More problematic from a financial management point of view, however, is that consumers can’t see their bills as a unified whole, which makes it harder to construct a complete financial plan.
Prism wants to fix that conundrum, he said, by offering a “best of both worlds” type of solution.
Users only have to onboard once, where they enter their username and password for their billers sites. As of today, Prism has 11,000 such billers on its platform, according to Kang. The company is working to add more every day, “down to the tiniest niche utility players in the U.S.”
Once data has been entered, the platform pulls all of a customer’s billing information into a single dashboard that can send alerts and keep track of things like due dates.
“Once they want to pay,” Kang said, “it’s a matter of simply clicking send, and the payment moves instantly to the biller as if they had paid on their site, and the dashboard updates the user’s entire billing picture.”
Who It Helps
Though the platform was designed for customers who have bills to pay, Kang told PYMNTS, as of today, it mostly appeals to millennials, and is particularly strong with female customers.
Paying bills falls on the spectrum of life activities somewhere between eating veggies and going to the gym — things most people know they should do, but really, really don’t feel like doing most days. Financial responsibility for consumers usually requires persuasion if one is hoping for adoption.
But among those who have contributed to the million-plus downloads Prism has netted — and among its hundreds of thousands of active users it claims monthly — Kang said the company didn’t have any persuading to do. Many of its users have come to them looking for a solution.
“What we find is that many customers come looking for us after they have made a mistake or two. When you read our reviews, you see a lot of people saying we saved their credit. We see people who got hit with lots of late fees because life got busy on them,” he said.
Customers also seek them out after a large life event, Kang explained — usually shortly after having a “Oh my god, I need to grow up right now and get myself organized” moment.
Organization is often an issue for consumers, particularly younger ones, he said, when it comes to making payments as opposed to actual funding.
“Consumers often have the money for their bills— that’s not the main problem we see. But life happens to people, and it’s amazing how fast it can get expensive when a few things get away from a consumer,” Kang said.

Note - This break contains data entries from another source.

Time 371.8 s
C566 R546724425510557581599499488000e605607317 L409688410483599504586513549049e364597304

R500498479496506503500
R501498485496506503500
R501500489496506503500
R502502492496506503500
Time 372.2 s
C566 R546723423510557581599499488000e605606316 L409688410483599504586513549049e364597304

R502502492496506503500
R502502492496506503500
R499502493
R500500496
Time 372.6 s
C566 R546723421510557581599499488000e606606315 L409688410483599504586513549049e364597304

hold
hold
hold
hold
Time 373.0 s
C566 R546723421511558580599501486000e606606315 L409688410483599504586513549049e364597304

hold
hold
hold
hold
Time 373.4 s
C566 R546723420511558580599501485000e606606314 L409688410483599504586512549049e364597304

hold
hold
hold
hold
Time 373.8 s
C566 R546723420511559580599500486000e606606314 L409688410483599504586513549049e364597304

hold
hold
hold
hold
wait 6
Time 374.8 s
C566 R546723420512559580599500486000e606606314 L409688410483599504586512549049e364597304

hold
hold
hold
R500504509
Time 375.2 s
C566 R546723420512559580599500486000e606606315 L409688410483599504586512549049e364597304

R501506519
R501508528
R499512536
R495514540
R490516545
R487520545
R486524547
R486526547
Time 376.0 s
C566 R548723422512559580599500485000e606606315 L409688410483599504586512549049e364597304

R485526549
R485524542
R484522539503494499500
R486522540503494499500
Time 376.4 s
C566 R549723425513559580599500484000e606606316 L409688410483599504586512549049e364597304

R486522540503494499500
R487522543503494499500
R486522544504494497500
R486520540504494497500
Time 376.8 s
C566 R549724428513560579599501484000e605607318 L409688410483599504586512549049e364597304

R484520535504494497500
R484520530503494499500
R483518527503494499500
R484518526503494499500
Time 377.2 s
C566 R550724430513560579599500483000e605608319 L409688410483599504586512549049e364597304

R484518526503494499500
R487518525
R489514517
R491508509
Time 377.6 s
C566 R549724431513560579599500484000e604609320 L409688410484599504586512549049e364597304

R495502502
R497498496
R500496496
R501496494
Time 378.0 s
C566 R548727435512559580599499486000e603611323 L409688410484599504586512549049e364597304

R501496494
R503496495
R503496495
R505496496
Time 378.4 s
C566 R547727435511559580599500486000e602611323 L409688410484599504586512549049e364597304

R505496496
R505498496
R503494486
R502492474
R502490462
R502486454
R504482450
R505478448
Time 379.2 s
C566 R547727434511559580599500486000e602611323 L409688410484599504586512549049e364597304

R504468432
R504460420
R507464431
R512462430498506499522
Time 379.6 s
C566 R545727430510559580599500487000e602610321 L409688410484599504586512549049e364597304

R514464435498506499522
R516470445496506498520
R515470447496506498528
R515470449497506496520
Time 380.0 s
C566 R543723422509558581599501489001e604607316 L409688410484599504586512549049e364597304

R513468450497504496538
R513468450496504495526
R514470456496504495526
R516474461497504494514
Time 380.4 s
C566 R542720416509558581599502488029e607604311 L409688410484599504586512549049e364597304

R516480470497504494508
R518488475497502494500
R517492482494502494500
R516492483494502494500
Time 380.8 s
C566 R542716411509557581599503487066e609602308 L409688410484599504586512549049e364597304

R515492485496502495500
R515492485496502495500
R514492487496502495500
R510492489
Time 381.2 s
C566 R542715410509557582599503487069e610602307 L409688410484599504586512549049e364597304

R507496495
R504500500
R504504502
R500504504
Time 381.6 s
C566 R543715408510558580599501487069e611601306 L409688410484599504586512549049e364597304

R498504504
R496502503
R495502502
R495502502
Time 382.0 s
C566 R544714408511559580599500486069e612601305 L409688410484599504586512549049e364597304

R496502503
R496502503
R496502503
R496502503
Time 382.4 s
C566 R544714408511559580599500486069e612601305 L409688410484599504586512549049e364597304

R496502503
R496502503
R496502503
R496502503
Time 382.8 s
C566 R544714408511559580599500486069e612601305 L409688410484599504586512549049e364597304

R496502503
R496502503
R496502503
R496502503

Bill payments assistance is a service many consumers need, and finding creative ways to keep consumers on top of their finances is a good investment for everyone in financial services, Kang noted; but it’s not terribly exciting. And it’s not particularly easy either: Personal finance app Mint recently exited the bill pay market because the service cost more than it brought in.
But Prism is persevering, because it’s a service consumers need now and will always need going forward. It’s incumbent on digital innovators to find a better way to bring it to them.
“One thing that is really rewarding for us is that we see people saying ‘life-changing’ often in their reviews. It’s maybe hard to imagine that a little FinTech app could be something that changes someone’s life, but if you are out of control of your finances and can get back in control of them, that really is life-changing,” he said.